On April 26, 2009, Sergeant Bracomantis interviewed Plaintiff and told Plaintiff he was "checking into how I get my diet." Id. at 4. Plaintiff told Sergeant Bracomantis that his religious beliefs prohibit him from eating meat and a vegetarian diet helps to control his diabetes. Id. Plaintiff claims that since he has been forced to go without the vegetarian diet he has been unable to regulate his blood sugar levels which causes him to experience "migraine headaches, blurred vision, dizziness, severe cramps" and pain in his extremities. Id. Plaintiff submitted several requests to meet with the prison chaplain in order to facilitate obtaining a vegetarian diet but his requests never received a response. Id. Plaintiff also wrote requests to Defendant Colston, Community Resource Manager, and Defendant Franklin, Appeals Coordinator. Id.

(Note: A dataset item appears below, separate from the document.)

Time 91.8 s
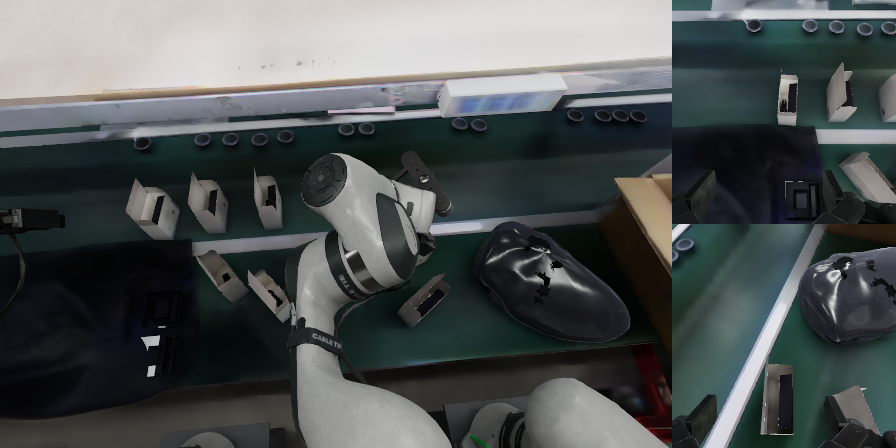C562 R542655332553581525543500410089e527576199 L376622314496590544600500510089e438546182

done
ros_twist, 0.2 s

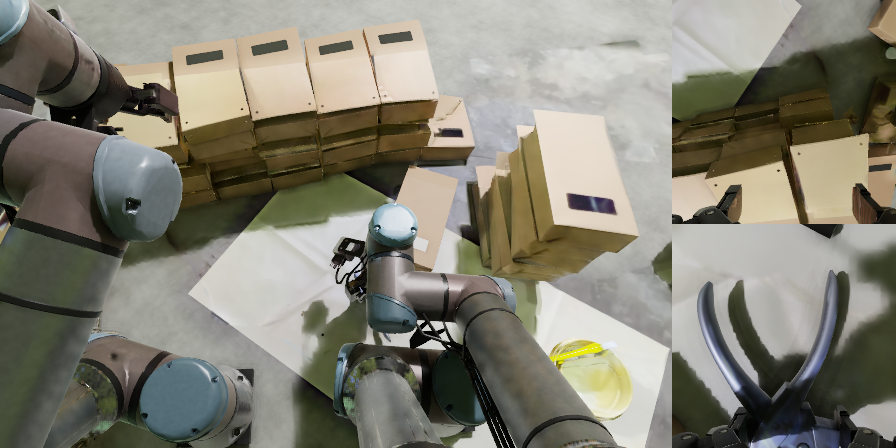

Captain B. Morris came to visit Plaintiff on May 7, 2009 and issued Plaintiff a "temporary handwritten diet permit." Id. He further informed Plaintiff that the Supervisors and Sergeants in his facility had been "apprised as to my dietary needs." Id. However, two days later, Plaintiff was again denied his vegetarian diet. Id. On May 9, 2009, Plaintiff went to the "chow hall" and provided the note written by Captain Morris to Correctional Officer Thomas. Id. at 5.
Thomas refused to provide Plaintiff with the vegetarian meal and told Plaintiff "I don't care about your diet, I don't know or work for Captain [Morris], so if you don't want what is served get the hell out of the kitchen." Id.
III. DEFENDANTS'MOTION TO DISMISS PURSUANT TO FED.R.CIV.P.12(b)
The Court will first consider Defendants' arguments that Plaintiff's Complaint should be dismissed for failing to exhaust available administrative remedies pursuant to FED.R.CIV.P. 12(b) and 42 U.S.C. § 1997e(a).
A. Standard of Review per FED.R.CIV.P.12(b) and 42 U.S.C. § 1997e(a)
Defendants claim Plaintiff failed to exhaust available administrative remedies pursuant to 42 U.S.C. § 1997e(a) before bringing this suit, therefore, they seek dismissal under the "non-enumerated" provisions of FED.R.CIV.P. 12(b). The Ninth Circuit has held that "failure to exhaust non-judicial remedies is a matter of abatement" not going to the merits of the case and is properly raised pursuant to a motion to dismiss, including a non-enumerated motion under FED.R.CIV.P. 12(b). See Wyatt v. Terhune, 315 F.3d 1108, 1119 (9th Cir. 2003)It is also well established that non-exhaustion of administrative remedies as set forth in 42 U.S.C. § 1997e(a) is an affirmative defense which defendant prison officials have the burden of raising and proving. See Jones v. Bock, 594 U.S. 199, 216 (2007); Wyatt, 315 F.3d at 1119. However, unlike under Rule 12(b)(6), "[i]n deciding a motion to dismiss for failure to exhaust non-judicial remedies, the court may look beyond the pleadings and decide disputed issues of fact." Wyatt, F.3d at 1120.
B. Exhaustion of Administrative Remedies per 42 U.S.C. § 1997e(a)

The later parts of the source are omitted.